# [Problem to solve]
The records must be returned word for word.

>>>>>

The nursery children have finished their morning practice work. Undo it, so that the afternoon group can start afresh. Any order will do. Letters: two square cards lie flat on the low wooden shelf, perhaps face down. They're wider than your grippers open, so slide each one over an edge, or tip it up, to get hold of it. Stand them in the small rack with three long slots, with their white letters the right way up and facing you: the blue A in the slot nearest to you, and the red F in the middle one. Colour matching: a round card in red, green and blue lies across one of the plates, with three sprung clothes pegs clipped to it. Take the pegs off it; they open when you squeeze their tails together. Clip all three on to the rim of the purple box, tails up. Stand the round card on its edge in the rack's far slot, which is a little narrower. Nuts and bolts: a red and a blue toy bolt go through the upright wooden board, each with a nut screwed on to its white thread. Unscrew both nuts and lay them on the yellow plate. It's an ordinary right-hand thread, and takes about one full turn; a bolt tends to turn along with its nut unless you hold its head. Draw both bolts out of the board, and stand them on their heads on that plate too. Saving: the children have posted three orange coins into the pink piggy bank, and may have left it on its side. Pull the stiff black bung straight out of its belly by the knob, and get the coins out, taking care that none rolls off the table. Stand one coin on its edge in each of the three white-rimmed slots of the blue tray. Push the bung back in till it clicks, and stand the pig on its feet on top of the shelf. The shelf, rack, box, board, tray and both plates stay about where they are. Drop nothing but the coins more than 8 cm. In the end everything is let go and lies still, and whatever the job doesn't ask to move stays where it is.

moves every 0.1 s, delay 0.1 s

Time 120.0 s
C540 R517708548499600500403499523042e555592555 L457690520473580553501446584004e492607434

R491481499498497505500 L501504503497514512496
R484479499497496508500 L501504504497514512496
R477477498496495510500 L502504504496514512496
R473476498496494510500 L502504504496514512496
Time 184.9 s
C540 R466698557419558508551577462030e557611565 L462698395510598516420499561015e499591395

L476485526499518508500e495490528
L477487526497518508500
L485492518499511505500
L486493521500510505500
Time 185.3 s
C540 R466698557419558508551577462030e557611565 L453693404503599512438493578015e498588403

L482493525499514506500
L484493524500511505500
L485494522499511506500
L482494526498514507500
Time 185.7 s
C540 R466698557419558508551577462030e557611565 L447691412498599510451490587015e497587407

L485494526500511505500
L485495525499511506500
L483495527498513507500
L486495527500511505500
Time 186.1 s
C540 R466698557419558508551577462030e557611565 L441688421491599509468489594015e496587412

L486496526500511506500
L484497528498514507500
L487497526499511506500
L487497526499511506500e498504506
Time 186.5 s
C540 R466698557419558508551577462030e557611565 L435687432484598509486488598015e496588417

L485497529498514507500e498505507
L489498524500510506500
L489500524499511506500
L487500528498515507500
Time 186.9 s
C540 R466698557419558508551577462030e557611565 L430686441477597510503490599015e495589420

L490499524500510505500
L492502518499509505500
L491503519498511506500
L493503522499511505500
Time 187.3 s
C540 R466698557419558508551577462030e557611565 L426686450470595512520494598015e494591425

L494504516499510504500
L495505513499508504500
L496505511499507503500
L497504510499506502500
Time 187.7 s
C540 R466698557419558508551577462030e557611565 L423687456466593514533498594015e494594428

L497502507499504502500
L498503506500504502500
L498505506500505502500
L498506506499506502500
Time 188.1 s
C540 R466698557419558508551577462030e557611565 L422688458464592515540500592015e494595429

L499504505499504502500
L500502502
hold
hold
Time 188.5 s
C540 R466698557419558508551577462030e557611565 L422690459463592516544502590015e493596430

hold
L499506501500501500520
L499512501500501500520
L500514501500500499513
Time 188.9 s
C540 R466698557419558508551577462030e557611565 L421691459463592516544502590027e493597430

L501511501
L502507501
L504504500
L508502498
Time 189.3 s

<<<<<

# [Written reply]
The nursery children have finished their morning practice work. Undo it, so that the afternoon group can start afresh. Any order will do. Letters: two square cards lie flat on the low wooden shelf, perhaps face down. They're wider than your grippers open, so slide each one over an edge, or tip it up, to get hold of it. Stand them in the small rack with three long slots, with their white letters the right way up and facing you: the blue A in the slot nearest to you, and the red F in the middle one. Colour matching: a round card in red, green and blue lies across one of the plates, with three sprung clothes pegs clipped to it. Take the pegs off it; they open when you squeeze their tails together. Clip all three on to the rim of the purple box, tails up. Stand the round card on its edge in the rack's far slot, which is a little narrower. Nuts and bolts: a red and a blue toy bolt go through the upright wooden board, each with a nut screwed on to its white thread. Unscrew both nuts and lay them on the yellow plate. It's an ordinary right-hand thread, and takes about one full turn; a bolt tends to turn along with its nut unless you hold its head. Draw both bolts out of the board, and stand them on their heads on that plate too. Saving: the children have posted three orange coins into the pink piggy bank, and may have left it on its side. Pull the stiff black bung straight out of its belly by the knob, and get the coins out, taking care that none rolls off the table. Stand one coin on its edge in each of the three white-rimmed slots of the blue tray. Push the bung back in till it clicks, and stand the pig on its feet on top of the shelf. The shelf, rack, box, board, tray and both plates stay about where they are. Drop nothing but the coins more than 8 cm. In the end everything is let go and lies still, and whatever the job doesn't ask to move stays where it is.

moves every 0.1 s, delay 0.1 s

Time 120.0 s
C540 R517708548499600500403499523042e555592555 L457690520473580553501446584004e492607434

R491481499498497505500 L501504503497514512496
R484479499497496508500 L501504504497514512496
R477477498496495510500 L502504504496514512496
R473476498496494510500 L502504504496514512496
Time 184.9 s
C540 R466698557419558508551577462030e557611565 L462698395510598516420499561015e499591395

L476485526499518508500e495490528
L477487526497518508500
L485492518499511505500
L486493521500510505500
Time 185.3 s
C540 R466698557419558508551577462030e557611565 L453693404503599512438493578015e498588403

L482493525499514506500
L484493524500511505500
L485494522499511506500
L482494526498514507500
Time 185.7 s
C540 R466698557419558508551577462030e557611565 L447691412498599510451490587015e497587407

L485494526500511505500
L485495525499511506500
L483495527498513507500
L486495527500511505500
Time 186.1 s
C540 R466698557419558508551577462030e557611565 L441688421491599509468489594015e496587412

L486496526500511506500
L484497528498514507500
L487497526499511506500
L487497526499511506500e498504506
Time 186.5 s
C540 R466698557419558508551577462030e557611565 L435687432484598509486488598015e496588417

L485497529498514507500e498505507
L489498524500510506500
L489500524499511506500
L487500528498515507500
Time 186.9 s
C540 R466698557419558508551577462030e557611565 L430686441477597510503490599015e495589420

L490499524500510505500
L492502518499509505500
L491503519498511506500
L493503522499511505500
Time 187.3 s
C540 R466698557419558508551577462030e557611565 L426686450470595512520494598015e494591425

L494504516499510504500
L495505513499508504500
L496505511499507503500
L497504510499506502500
Time 187.7 s
C540 R466698557419558508551577462030e557611565 L423687456466593514533498594015e494594428

L497502507499504502500
L498503506500504502500
L498505506500505502500
L498506506499506502500
Time 188.1 s
C540 R466698557419558508551577462030e557611565 L422688458464592515540500592015e494595429

L499504505499504502500
L500502502
hold
hold
Time 188.5 s
C540 R466698557419558508551577462030e557611565 L422690459463592516544502590015e493596430

hold
L499506501500501500520
L499512501500501500520
L500514501500500499513
Time 188.9 s
C540 R466698557419558508551577462030e557611565 L421691459463592516544502590027e493597430

L501511501
L502507501
L504504500
L508502498
Time 189.3 s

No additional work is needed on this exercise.